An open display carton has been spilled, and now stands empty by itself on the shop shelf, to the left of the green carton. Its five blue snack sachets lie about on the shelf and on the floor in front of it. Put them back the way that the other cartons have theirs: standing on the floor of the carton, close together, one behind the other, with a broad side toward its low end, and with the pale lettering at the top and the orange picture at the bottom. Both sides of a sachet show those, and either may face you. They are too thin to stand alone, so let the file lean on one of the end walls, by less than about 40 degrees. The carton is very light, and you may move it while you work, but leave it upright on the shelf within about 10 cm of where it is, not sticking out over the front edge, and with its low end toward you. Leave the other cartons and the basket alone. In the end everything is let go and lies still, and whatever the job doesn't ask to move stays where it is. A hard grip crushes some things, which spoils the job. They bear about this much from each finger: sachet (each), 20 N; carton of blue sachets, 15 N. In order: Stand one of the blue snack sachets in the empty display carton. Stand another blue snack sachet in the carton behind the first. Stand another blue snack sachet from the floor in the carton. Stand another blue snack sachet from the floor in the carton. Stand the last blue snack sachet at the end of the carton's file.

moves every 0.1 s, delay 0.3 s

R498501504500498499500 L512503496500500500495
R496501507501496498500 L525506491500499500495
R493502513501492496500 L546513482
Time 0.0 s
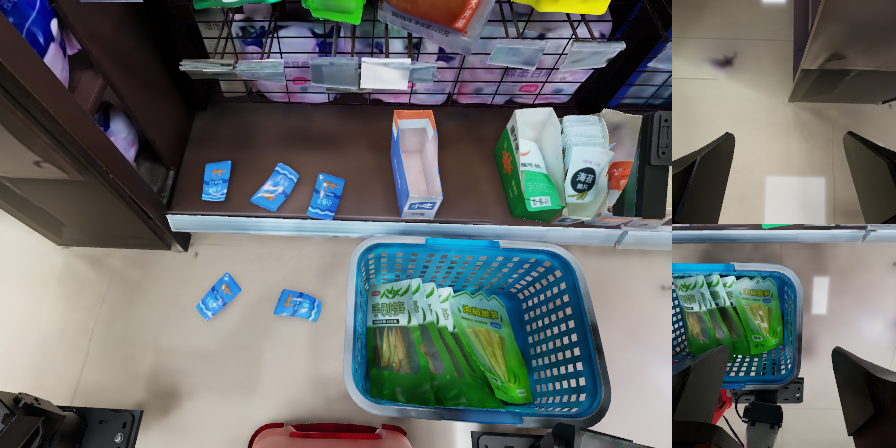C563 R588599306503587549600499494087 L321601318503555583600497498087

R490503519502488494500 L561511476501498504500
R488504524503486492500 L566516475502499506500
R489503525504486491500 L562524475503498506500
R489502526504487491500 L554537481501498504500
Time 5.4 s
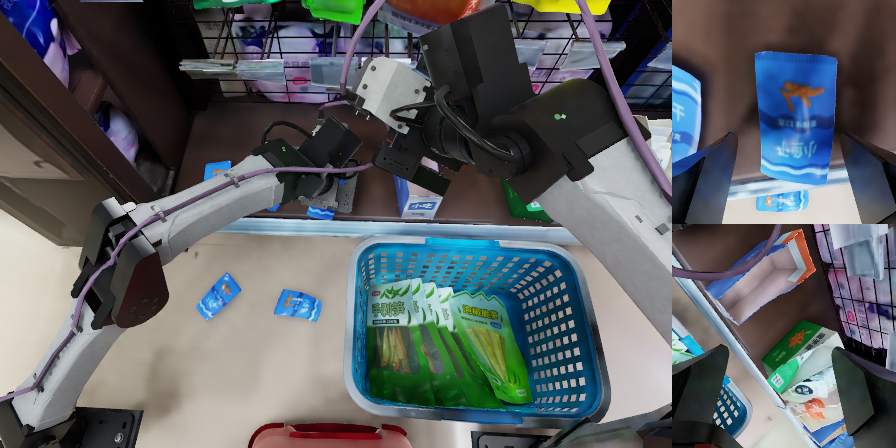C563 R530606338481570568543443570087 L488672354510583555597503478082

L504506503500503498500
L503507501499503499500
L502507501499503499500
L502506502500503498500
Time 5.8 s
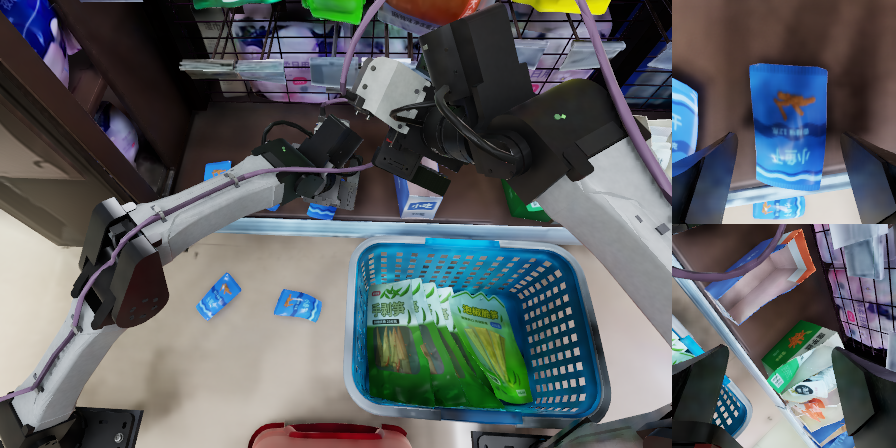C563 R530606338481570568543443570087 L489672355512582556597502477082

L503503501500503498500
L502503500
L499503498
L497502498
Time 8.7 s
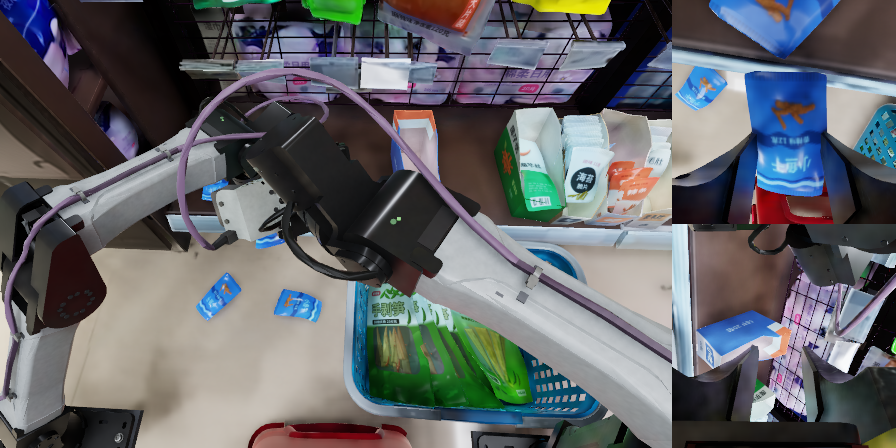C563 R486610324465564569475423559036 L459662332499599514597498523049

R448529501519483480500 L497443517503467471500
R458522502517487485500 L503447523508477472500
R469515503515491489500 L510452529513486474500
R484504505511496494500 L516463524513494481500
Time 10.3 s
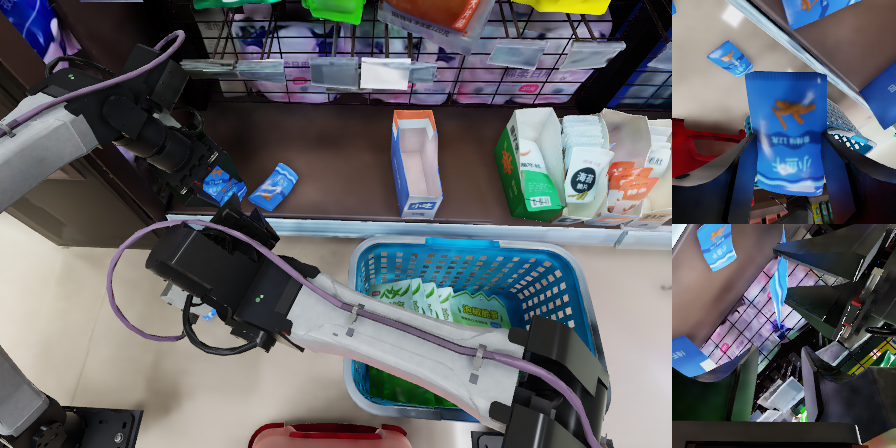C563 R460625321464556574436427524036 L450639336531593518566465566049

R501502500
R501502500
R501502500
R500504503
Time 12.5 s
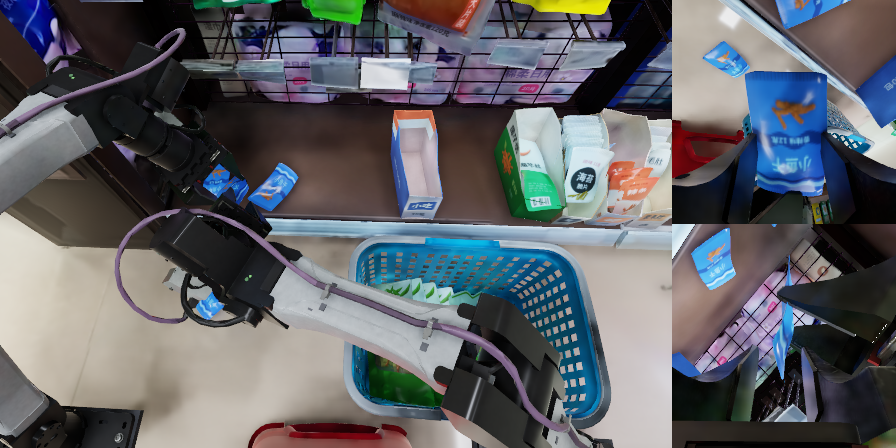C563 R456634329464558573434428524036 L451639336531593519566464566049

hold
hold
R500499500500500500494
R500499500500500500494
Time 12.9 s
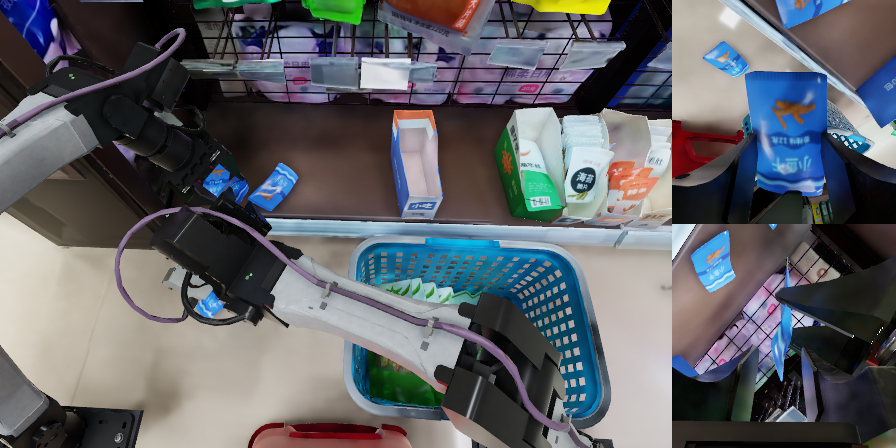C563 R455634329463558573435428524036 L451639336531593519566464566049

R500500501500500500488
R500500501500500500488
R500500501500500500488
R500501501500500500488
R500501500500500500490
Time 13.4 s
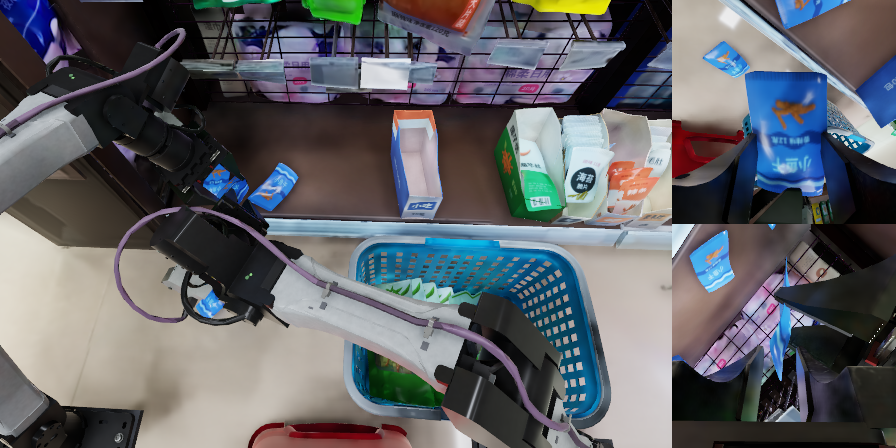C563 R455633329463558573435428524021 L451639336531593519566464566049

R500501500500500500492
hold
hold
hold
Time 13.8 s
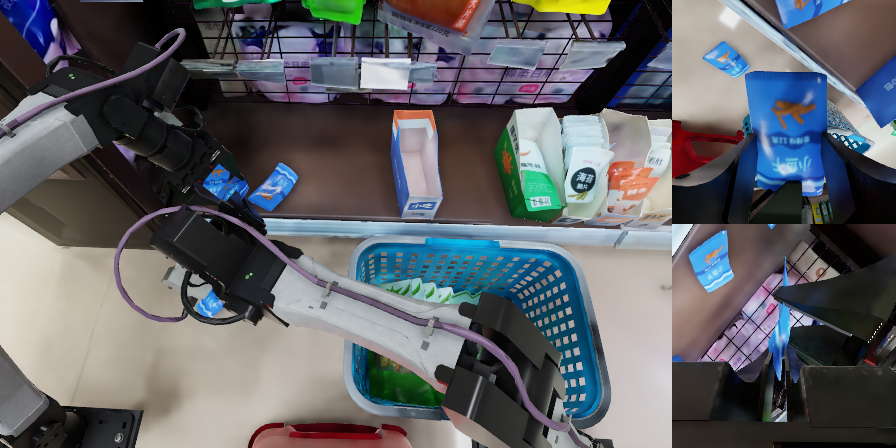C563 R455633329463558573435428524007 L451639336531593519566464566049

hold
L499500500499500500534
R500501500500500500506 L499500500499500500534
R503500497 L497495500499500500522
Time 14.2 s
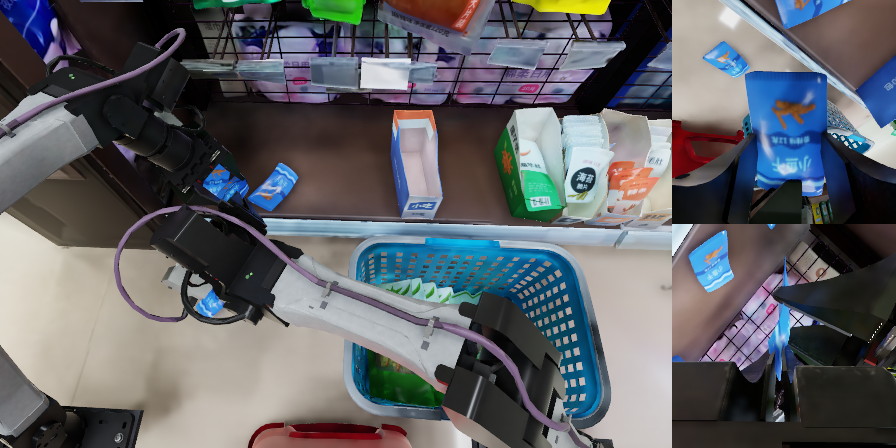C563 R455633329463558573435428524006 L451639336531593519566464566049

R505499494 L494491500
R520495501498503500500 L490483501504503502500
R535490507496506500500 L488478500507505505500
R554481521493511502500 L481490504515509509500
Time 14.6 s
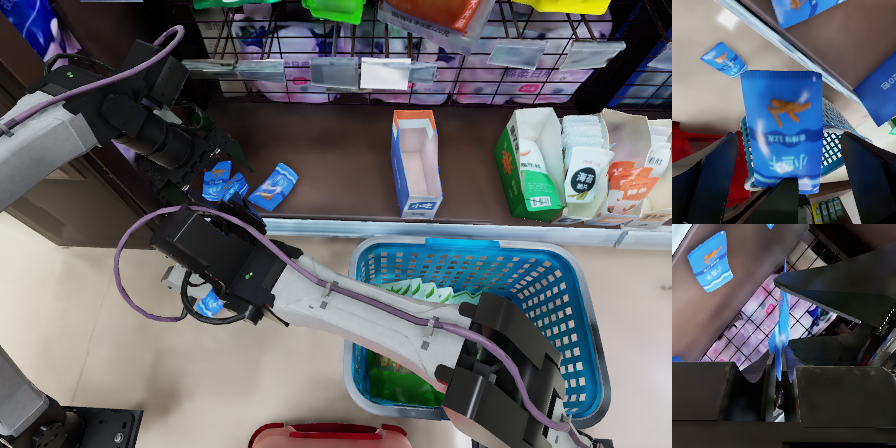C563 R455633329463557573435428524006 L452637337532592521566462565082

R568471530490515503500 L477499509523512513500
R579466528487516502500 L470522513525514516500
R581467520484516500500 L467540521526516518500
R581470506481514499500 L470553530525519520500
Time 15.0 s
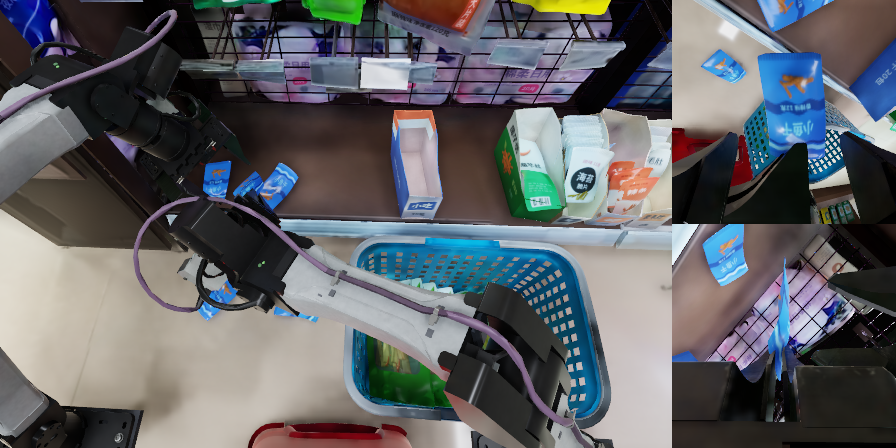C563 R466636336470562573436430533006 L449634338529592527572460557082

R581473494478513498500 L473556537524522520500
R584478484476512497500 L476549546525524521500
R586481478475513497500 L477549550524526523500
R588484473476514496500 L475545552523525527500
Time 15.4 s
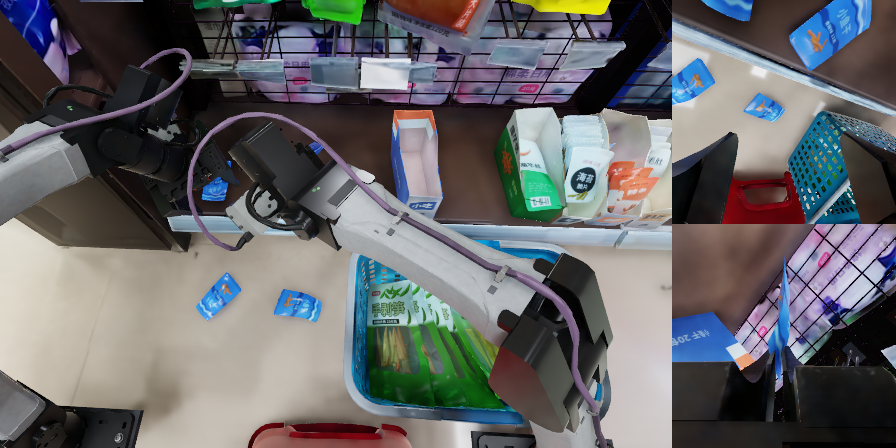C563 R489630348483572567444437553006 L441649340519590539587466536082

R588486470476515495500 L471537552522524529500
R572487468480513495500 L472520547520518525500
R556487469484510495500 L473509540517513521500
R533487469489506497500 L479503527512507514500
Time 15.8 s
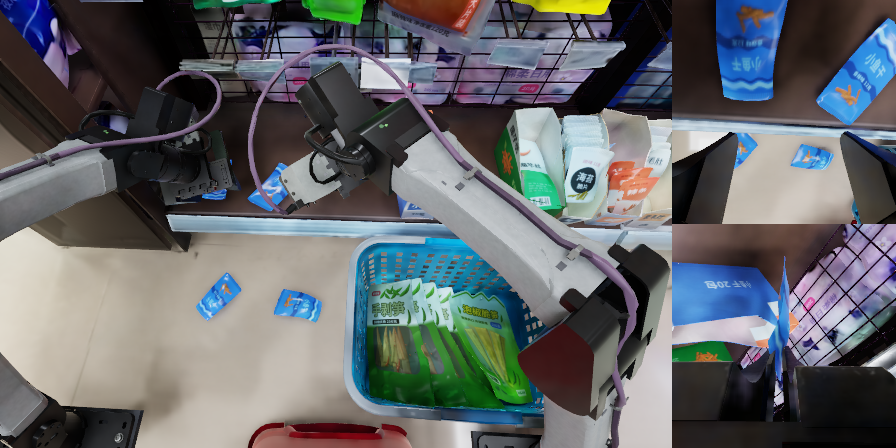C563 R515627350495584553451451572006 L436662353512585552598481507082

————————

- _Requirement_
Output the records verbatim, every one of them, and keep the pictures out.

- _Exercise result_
An open display carton has been spilled, and now stands empty by itself on the shop shelf, to the left of the green carton. Its five blue snack sachets lie about on the shelf and on the floor in front of it. Put them back the way that the other cartons have theirs: standing on the floor of the carton, close together, one behind the other, with a broad side toward its low end, and with the pale lettering at the top and the orange picture at the bottom. Both sides of a sachet show those, and either may face you. They are too thin to stand alone, so let the file lean on one of the end walls, by less than about 40 degrees. The carton is very light, and you may move it while you work, but leave it upright on the shelf within about 10 cm of where it is, not sticking out over the front edge, and with its low end toward you. Leave the other cartons and the basket alone. In the end everything is let go and lies still, and whatever the job doesn't ask to move stays where it is. A hard grip crushes some things, which spoils the job. They bear about this much from each finger: sachet (each), 20 N; carton of blue sachets, 15 N. In order: Stand one of the blue snack sachets in the empty display carton. Stand another blue snack sachet in the carton behind the first. Stand another blue snack sachet from the floor in the carton. Stand another blue snack sachet from the floor in the carton. Stand the last blue snack sachet at the end of the carton's file.

moves every 0.1 s, delay 0.3 s

R498501504500498499500 L512503496500500500495
R496501507501496498500 L525506491500499500495
R493502513501492496500 L546513482
Time 0.0 s
C563 R588599306503587549600499494087 L321601318503555583600497498087

R490503519502488494500 L561511476501498504500
R488504524503486492500 L566516475502499506500
R489503525504486491500 L562524475503498506500
R489502526504487491500 L554537481501498504500
Time 5.4 s
C563 R530606338481570568543443570087 L488672354510583555597503478082

L504506503500503498500
L503507501499503499500
L502507501499503499500
L502506502500503498500
Time 5.8 s
C563 R530606338481570568543443570087 L489672355512582556597502477082

L503503501500503498500
L502503500
L499503498
L497502498
Time 8.7 s
C563 R486610324465564569475423559036 L459662332499599514597498523049

R448529501519483480500 L497443517503467471500
R458522502517487485500 L503447523508477472500
R469515503515491489500 L510452529513486474500
R484504505511496494500 L516463524513494481500
Time 10.3 s
C563 R460625321464556574436427524036 L450639336531593518566465566049

R501502500
R501502500
R501502500
R500504503
Time 12.5 s
C563 R456634329464558573434428524036 L451639336531593519566464566049

hold
hold
R500499500500500500494
R500499500500500500494
Time 12.9 s
C563 R455634329463558573435428524036 L451639336531593519566464566049

R500500501500500500488
R500500501500500500488
R500500501500500500488
R500501501500500500488
R500501500500500500490
Time 13.4 s
C563 R455633329463558573435428524021 L451639336531593519566464566049

R500501500500500500492
hold
hold
hold
Time 13.8 s
C563 R455633329463558573435428524007 L451639336531593519566464566049

hold
L499500500499500500534
R500501500500500500506 L499500500499500500534
R503500497 L497495500499500500522
Time 14.2 s
C563 R455633329463558573435428524006 L451639336531593519566464566049

R505499494 L494491500
R520495501498503500500 L490483501504503502500
R535490507496506500500 L488478500507505505500
R554481521493511502500 L481490504515509509500
Time 14.6 s
C563 R455633329463557573435428524006 L452637337532592521566462565082

R568471530490515503500 L477499509523512513500
R579466528487516502500 L470522513525514516500
R581467520484516500500 L467540521526516518500
R581470506481514499500 L470553530525519520500
Time 15.0 s
C563 R466636336470562573436430533006 L449634338529592527572460557082

R581473494478513498500 L473556537524522520500
R584478484476512497500 L476549546525524521500
R586481478475513497500 L477549550524526523500
R588484473476514496500 L475545552523525527500
Time 15.4 s
C563 R489630348483572567444437553006 L441649340519590539587466536082

R588486470476515495500 L471537552522524529500
R572487468480513495500 L472520547520518525500
R556487469484510495500 L473509540517513521500
R533487469489506497500 L479503527512507514500
Time 15.8 s
C563 R515627350495584553451451572006 L436662353512585552598481507082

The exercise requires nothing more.